Provider groups 'appalled' by CMS rule that would trim SNF payments by 11.1%
SNFs could see 50% payment reduction for Pre-Existing Condition Insurance Plan claims
Provider groups slammed the Centers for Medicare & Medicaid Services on Friday after the agency issued a final rule that would reduce Medicare payments to skilled nursing facilities by $3.87 billion for fiscal year 2012.

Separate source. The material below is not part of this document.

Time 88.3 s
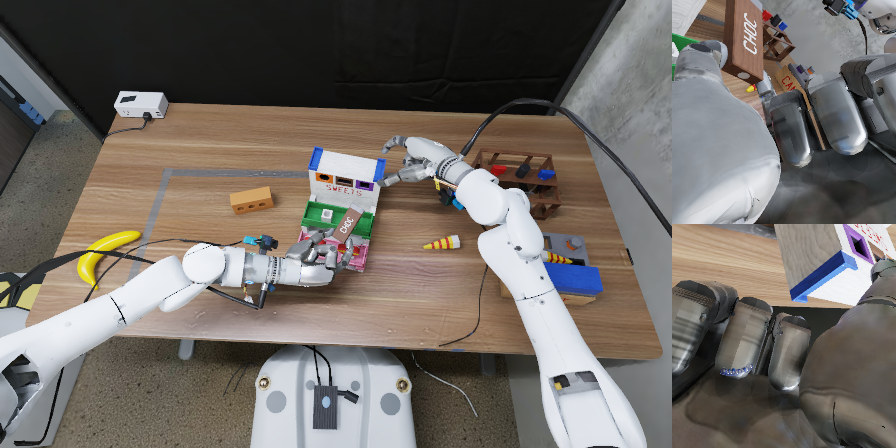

“We are appalled that the CMS chose to implement an 11.1% across-the-board rate cut for skilled nursing facilities in one year,” said Larry Minnix, president and CEO of LeadingAge. “We believe that any across the board cut is unwarranted and problematic, and one of this magnitude is unprecedented.”
Starting Oct. 1, Medicare payments to SNFs will be shaved by 11.1% to correct for an unexpected spike in payment levels in fiscal year 2011. Calls to lower the reimbursement rate stem from reports that providers filed for reimbursement in the highest rehab classifications at more than four times the projected rate. The government's recalibration would drop skilled care payments by $4.47 billion or 12.6%, according to CMS. However, the amount drops 11.1% when offsetting increases are factored in.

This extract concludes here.